Researchers have recruited the first vaccine candidates to one of two new prevention trials that seek to immunize high-risk individuals against Lynch syndrome, the most common cause of hereditary colorectal cancer. Individuals who inherit the condition have an estimated lifetime risk as high as 80% for developing one of these malignancies, as well as an above-average risk for cancers arising in other organs, often at an early age, and regardless of race or gender.
The Nous-209 vaccine—named partially for the number of neoantigens or “new” antigens it contains, and in part for the Switzerland-based company (Nouscom) that developed it—employs what investigators call “a brute force” approach. The vaccine contains 209 bits and pieces of cancer-specific neoantigens expressed only in premalignant or malignant tissues of individuals with Lynch syndrome that researchers hope will stimulate a robust immune-system attack that stops cancer progression at its origin.

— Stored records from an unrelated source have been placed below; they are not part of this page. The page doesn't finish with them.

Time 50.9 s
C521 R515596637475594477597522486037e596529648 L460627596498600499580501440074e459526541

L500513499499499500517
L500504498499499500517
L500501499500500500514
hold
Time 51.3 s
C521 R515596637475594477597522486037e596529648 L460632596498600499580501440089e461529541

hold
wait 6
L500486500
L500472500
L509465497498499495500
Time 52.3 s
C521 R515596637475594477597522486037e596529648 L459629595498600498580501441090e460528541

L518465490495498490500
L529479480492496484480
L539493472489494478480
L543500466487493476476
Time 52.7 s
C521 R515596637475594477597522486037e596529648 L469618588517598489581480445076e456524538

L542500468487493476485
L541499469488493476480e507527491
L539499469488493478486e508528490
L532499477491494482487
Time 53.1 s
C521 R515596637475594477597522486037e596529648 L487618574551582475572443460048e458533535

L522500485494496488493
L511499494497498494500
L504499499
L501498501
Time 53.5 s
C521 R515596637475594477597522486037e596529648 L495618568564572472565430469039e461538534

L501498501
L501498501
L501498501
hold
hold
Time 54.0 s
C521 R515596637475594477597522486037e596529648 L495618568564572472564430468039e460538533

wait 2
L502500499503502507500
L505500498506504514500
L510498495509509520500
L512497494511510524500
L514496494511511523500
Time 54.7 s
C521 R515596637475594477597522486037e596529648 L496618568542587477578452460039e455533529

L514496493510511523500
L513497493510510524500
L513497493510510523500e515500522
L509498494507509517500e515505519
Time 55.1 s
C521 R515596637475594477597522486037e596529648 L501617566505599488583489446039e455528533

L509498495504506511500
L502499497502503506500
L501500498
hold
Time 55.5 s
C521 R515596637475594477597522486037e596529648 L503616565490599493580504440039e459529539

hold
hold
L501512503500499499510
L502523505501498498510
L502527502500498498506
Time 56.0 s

In comparison, the Tri-Ad5 vaccines, developed through the National Cancer Institute’s (NCI’s) intramural program, rely on three tumor-associated antigens that are overexpressed in cancer cells, but are also found to a lesser degree in healthy tissues. Because early studies suggested that the approach with only the MUC-1 antigen showed promise, investigators added two other antigens (CEA and brachyury) in the Tri-Ad5 vaccines, which will be combined with an Interleukin-15 (IL-15) “superagonist,” a vaccine stimulant, to increase the vaccine’s potential for destroying premalignant lesions or early tumors.
“Right now, we are focused on helping high-risk populations, and they, in turn, are teaching us how to develop better cancer preventive vaccines for the future.”